On EC2, with only the RAM and Cores specified, the Amazon Machine Image (AMI) is left to the library to choose. I think jclouds (I think Pallet offloads this logic) chose poorly. The machine is Ubuntu 9.02, whose ssh daemon takes forever to start (consistently more than 10 minutes for me), and once it is started, jclouds itself seemed to be locked out, all of its operations failing with an “Auth failure” message. So as a final step, I found a fresh Ubuntu 10.04 image and specified that along with the other information:


(defnode couchnode {:image-id "us-east-1/ami-da0cf8b3" :min-ram (* 7 1024) :min-cores 2}
  :bootstrap (phase (automated-admin-user))
  :configure (phase (java :openjdk)
                    (couchdb)))

Converge and Lift

With the node type specified, it’s time to start up a few instances. This is the job of converge. First, we create a compute-service object and then we’re good to go:


(def ec2-service (compute-service "ec2" :identity ec2-access-id :credential ec2-secret-key)

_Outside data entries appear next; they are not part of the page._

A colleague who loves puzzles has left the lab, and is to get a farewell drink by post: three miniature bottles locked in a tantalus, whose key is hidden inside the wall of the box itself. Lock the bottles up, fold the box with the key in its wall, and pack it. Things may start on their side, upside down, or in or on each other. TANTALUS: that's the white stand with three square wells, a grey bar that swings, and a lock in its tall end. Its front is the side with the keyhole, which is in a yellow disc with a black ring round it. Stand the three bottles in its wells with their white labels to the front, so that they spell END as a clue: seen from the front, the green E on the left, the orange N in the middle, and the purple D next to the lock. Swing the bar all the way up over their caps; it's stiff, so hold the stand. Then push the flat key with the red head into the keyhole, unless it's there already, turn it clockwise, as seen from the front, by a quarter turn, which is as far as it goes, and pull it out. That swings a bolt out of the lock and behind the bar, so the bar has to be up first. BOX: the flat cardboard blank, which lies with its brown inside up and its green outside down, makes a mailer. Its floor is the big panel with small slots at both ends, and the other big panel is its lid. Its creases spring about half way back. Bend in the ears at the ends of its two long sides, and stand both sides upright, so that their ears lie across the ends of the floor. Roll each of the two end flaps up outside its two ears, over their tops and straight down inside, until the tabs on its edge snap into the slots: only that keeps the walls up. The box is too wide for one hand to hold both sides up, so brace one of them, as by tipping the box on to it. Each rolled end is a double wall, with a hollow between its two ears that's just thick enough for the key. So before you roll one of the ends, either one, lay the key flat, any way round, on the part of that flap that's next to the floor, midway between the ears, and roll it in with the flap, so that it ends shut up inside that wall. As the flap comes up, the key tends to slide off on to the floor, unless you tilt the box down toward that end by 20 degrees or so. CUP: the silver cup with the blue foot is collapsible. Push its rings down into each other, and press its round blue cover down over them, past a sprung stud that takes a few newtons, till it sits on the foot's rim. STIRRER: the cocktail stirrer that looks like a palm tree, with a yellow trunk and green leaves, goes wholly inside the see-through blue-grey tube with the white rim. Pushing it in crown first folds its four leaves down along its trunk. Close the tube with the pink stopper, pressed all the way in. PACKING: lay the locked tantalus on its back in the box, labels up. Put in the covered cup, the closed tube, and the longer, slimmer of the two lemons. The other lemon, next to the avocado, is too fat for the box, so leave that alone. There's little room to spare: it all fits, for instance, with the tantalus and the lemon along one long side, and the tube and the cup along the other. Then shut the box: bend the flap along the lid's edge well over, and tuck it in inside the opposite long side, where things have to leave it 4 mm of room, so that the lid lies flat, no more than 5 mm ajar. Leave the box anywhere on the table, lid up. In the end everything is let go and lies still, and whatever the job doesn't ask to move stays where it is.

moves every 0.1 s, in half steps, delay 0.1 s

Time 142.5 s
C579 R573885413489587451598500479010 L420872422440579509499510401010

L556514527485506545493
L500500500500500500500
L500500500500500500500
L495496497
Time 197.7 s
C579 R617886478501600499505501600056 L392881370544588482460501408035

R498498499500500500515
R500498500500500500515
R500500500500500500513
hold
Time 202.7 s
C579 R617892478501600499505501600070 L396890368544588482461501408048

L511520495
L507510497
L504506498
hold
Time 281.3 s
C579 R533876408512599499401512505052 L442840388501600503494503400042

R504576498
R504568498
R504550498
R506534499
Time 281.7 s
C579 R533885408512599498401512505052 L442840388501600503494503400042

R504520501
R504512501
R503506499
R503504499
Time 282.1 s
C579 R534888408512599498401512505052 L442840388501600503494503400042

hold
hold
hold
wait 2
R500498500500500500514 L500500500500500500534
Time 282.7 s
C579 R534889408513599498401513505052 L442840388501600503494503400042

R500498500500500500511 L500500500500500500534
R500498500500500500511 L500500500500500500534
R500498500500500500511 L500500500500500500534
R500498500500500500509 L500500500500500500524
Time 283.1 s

(converge {couchnode 5} :compute ec2-service)

converge is kind of neat as it will stop or start new nodes as necessary to bring the total number specified per nodetype. It runs :bootstrap for newly started nodes and :configure for all nodes to ensure that when it completes that you have a homogenous cluster of machines at your disposal.

There is a similar operation, lift that applies phases to all of the nodes of a certain type. It looks very similar in form to converge, but it doesn’t guarantee to run :configure unless you explicitly specify that it should. This makes lift a good candidate for applying configurations to a set of nodes after they’ve already been started:


(lift couchnode
      :compute ec2-service
      :phase (phase (jetty)))

There’s a couple of namespace imports that you need to make to be able to run the above code as it exists above, you can get your hands on the whole thing here.